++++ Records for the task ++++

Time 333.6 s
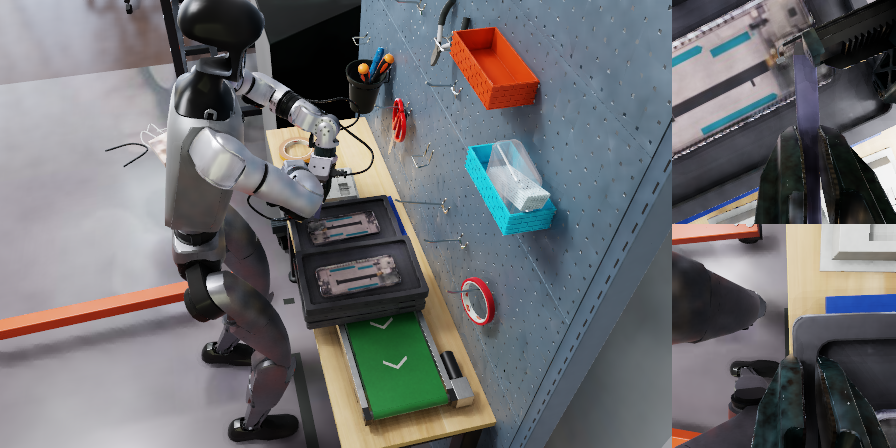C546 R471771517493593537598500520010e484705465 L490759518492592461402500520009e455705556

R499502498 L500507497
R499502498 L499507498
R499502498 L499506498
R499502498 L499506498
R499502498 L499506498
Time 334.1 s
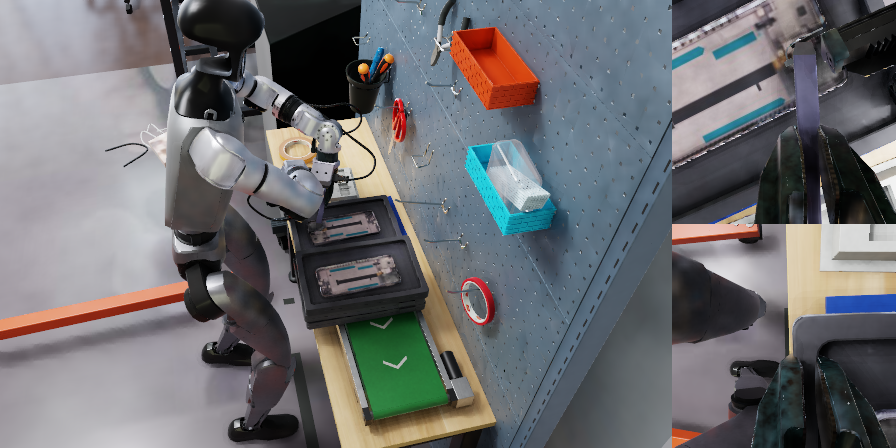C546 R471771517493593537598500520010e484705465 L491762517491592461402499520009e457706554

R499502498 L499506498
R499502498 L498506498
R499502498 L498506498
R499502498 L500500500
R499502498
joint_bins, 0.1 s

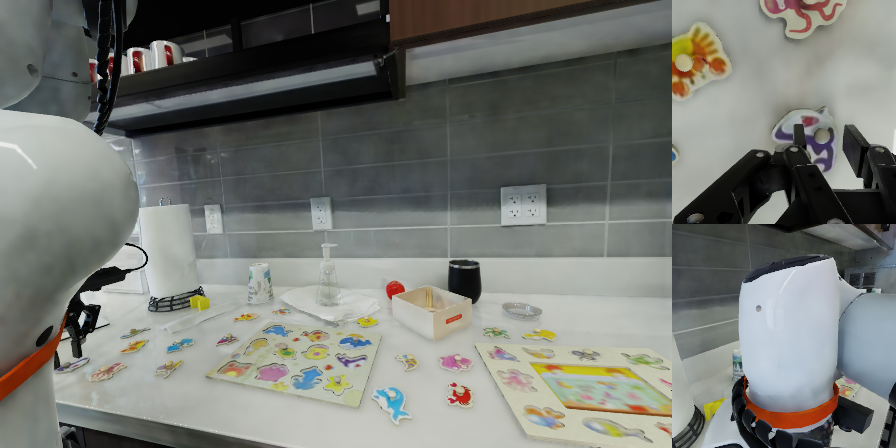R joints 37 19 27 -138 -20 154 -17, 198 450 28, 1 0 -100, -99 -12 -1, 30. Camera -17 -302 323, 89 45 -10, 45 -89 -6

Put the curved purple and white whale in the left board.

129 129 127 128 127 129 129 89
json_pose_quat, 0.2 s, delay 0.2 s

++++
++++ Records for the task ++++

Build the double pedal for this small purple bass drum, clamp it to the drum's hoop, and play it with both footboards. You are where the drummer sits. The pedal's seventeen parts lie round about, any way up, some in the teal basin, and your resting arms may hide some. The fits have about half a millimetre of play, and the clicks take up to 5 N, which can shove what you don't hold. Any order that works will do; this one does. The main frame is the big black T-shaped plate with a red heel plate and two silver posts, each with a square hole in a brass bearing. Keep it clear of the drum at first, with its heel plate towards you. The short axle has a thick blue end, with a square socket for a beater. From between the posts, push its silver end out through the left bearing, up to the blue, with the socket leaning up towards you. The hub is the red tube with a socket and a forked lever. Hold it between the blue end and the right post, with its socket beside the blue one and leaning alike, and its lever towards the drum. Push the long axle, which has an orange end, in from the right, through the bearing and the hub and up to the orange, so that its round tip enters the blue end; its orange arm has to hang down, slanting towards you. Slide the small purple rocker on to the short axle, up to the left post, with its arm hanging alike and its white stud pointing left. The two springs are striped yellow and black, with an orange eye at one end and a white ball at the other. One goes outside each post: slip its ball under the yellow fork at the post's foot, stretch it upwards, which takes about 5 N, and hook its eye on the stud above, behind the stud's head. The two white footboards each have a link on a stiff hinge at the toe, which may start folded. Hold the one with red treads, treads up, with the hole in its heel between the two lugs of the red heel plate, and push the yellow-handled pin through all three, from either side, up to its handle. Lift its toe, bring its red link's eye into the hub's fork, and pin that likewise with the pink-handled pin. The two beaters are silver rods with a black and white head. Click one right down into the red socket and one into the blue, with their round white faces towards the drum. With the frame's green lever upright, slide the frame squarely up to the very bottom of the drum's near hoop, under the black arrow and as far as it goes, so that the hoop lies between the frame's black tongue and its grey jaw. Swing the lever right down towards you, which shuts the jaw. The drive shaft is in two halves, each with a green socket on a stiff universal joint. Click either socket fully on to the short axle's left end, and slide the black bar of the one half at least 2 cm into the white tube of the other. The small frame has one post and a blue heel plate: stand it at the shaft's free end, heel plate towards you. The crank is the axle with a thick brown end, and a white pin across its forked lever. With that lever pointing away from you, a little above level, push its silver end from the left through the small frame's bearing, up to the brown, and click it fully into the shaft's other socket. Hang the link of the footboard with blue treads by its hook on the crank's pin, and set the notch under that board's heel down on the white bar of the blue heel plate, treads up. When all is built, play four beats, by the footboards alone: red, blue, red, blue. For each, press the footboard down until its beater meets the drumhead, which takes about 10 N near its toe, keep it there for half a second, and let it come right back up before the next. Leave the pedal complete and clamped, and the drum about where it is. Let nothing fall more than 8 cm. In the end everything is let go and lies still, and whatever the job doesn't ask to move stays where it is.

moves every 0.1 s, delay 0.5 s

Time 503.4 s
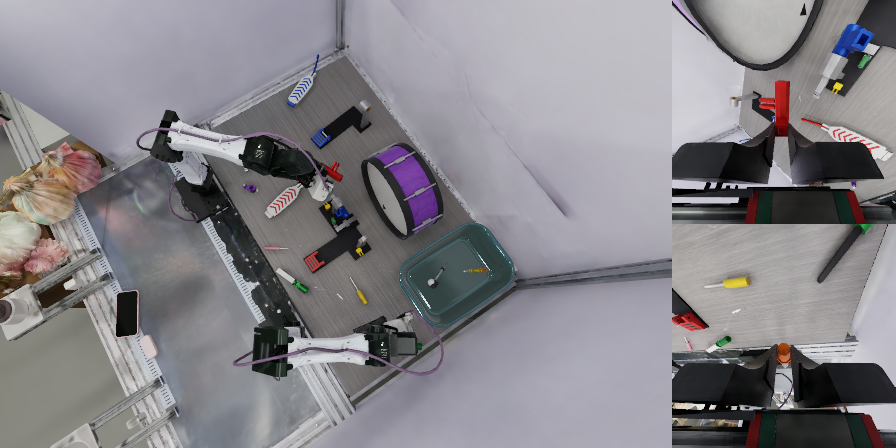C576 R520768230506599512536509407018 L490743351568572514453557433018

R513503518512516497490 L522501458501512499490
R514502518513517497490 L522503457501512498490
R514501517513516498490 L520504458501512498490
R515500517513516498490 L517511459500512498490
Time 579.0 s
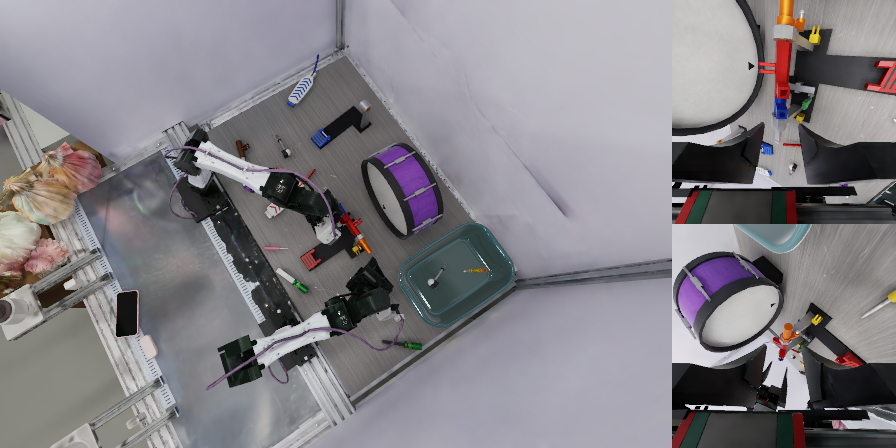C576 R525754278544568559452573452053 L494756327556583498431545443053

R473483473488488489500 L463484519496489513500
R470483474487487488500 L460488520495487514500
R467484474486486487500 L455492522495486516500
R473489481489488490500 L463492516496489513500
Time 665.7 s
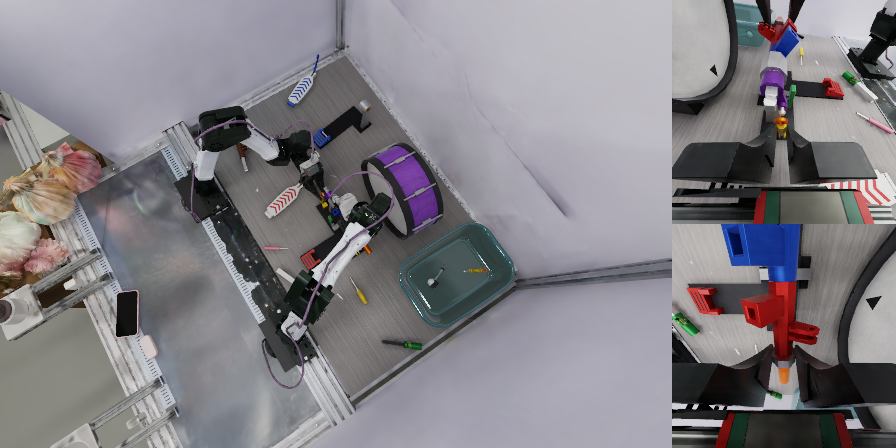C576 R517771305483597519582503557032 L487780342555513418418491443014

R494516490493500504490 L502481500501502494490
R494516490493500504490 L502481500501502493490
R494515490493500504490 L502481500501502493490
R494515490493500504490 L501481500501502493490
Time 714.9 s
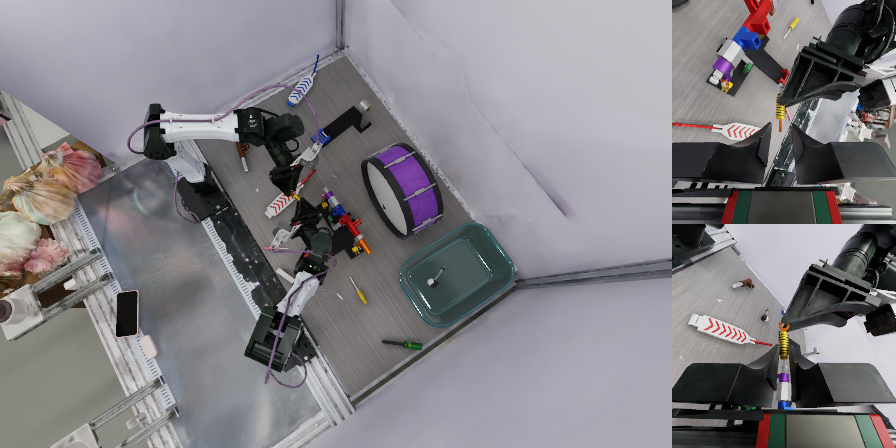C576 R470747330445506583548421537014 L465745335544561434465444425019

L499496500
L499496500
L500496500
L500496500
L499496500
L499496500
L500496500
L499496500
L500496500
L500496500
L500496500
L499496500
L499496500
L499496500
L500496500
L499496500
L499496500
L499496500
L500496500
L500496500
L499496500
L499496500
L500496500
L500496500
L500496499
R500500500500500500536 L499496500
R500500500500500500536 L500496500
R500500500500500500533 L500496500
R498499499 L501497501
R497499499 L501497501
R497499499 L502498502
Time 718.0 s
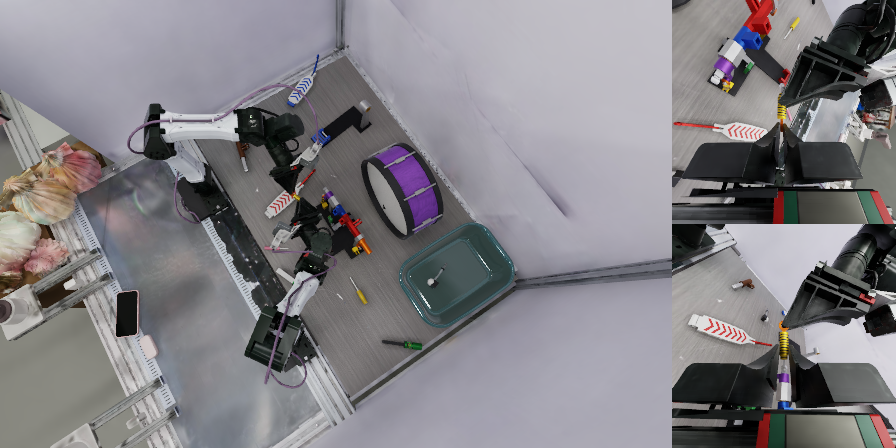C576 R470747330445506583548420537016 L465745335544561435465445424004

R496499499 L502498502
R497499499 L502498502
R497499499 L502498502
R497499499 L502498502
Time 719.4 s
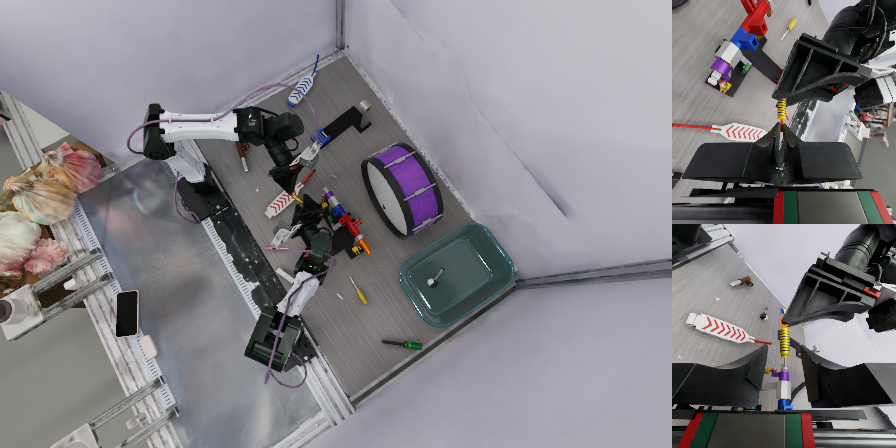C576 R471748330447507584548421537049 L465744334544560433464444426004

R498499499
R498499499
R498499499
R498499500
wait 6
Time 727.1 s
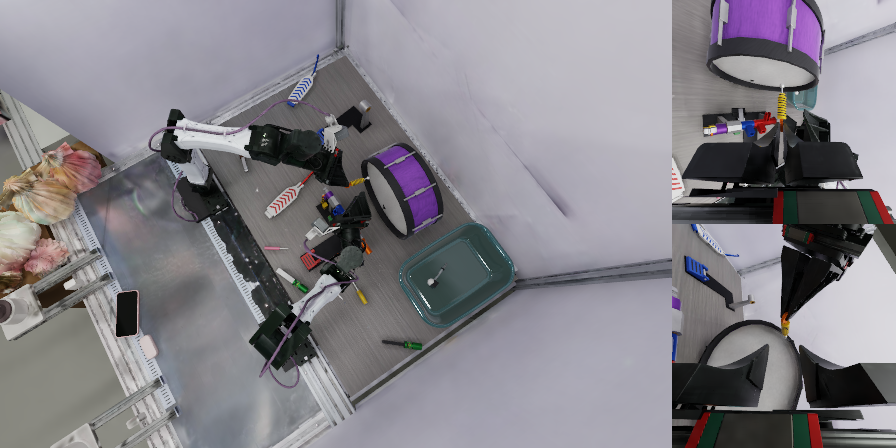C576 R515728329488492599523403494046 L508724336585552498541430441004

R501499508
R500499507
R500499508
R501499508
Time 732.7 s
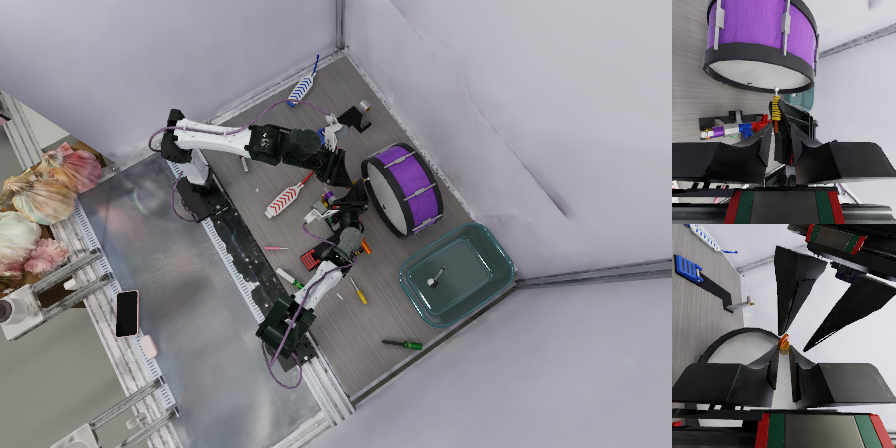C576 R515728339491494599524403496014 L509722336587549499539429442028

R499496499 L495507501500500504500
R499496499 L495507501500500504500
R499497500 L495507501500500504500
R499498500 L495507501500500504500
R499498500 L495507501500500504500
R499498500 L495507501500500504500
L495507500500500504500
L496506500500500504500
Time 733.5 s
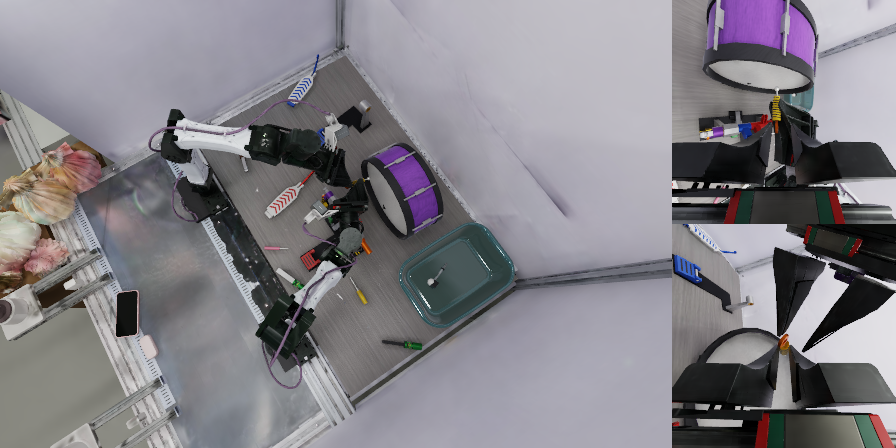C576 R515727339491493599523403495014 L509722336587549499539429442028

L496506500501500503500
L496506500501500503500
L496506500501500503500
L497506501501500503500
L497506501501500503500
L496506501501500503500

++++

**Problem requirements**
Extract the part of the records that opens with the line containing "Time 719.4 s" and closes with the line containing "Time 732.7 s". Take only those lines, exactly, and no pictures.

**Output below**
Time 719.4 s
C576 R471748330447507584548421537049 L465744334544560433464444426004

R498499499
R498499499
R498499499
R498499500
wait 6
Time 727.1 s
C576 R515728329488492599523403494046 L508724336585552498541430441004

R501499508
R500499507
R500499508
R501499508
Time 732.7 s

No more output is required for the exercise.